- Grøtavær Church
- 68°57′33″N 16°15′58″E﻿ / ﻿68.9591911°N 16.2659776°E
- Location: Harstad Municipality, Troms
- Country: Norway
- Denomination: Church of Norway
- Churchmanship: Evangelical Lutheran

History
- Former name: Grøtavær kapell
- Status: Parish church
- Founded: 1915
- Consecrated: 1915

Architecture
- Functional status: Active
- Architectural type: Long church
- Completed: 1915 (111 years ago)

Specifications
- Capacity: 200
- Materials: Wood

Administration
- Diocese: Nord-Hålogaland
- Deanery: Trondenes prosti
- Parish: Vågsfjord
- Type: Church
- Status: Not protected
- ID: 84443

= Grøtavær Church =

Grøtavær Church (Grøtavær kirke) is a parish church of the Church of Norway in Harstad Municipality in Troms county, Norway.

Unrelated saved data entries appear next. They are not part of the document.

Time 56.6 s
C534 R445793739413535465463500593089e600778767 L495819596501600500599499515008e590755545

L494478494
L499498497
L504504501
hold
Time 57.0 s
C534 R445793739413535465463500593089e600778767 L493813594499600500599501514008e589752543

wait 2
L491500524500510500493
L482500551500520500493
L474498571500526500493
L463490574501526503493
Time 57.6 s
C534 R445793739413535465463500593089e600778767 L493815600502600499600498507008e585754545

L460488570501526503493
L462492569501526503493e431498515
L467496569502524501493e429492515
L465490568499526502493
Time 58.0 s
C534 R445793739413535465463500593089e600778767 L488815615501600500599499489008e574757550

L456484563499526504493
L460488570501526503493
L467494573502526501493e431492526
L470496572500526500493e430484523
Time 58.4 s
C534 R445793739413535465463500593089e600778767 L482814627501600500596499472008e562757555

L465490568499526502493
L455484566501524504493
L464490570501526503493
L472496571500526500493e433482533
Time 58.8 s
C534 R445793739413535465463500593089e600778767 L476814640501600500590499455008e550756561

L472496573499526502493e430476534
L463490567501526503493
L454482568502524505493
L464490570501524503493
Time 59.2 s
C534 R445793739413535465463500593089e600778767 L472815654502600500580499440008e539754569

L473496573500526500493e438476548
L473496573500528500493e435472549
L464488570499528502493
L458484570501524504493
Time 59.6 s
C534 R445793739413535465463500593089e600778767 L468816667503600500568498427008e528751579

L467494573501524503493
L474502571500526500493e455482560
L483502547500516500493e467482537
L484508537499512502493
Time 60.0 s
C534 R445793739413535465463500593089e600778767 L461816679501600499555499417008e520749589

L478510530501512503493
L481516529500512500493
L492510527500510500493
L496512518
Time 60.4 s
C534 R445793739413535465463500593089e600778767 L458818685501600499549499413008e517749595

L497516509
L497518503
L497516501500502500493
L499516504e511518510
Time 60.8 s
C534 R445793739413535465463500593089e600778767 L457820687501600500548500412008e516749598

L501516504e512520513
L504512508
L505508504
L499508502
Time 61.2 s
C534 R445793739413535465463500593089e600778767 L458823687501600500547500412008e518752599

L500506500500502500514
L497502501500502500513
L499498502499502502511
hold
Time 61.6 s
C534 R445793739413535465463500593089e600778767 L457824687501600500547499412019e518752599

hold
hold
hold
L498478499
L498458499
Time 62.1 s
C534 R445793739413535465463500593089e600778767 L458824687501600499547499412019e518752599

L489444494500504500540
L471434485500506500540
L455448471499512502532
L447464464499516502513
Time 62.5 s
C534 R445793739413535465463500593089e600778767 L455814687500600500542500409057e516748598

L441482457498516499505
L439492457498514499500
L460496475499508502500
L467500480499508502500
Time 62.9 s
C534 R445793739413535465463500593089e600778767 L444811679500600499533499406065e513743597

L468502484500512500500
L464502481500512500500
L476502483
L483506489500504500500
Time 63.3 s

It is located in the village of Grøtavær on the island of Grytøya. It is one of the churches for the Vågsfjord parish which is part of the Trondenes prosti (deanery) in the Diocese of Nord-Hålogaland. The white, wooden church was built in a long church style in 1915 using plans drawn up by an unknown architect. The church seats about 200 people.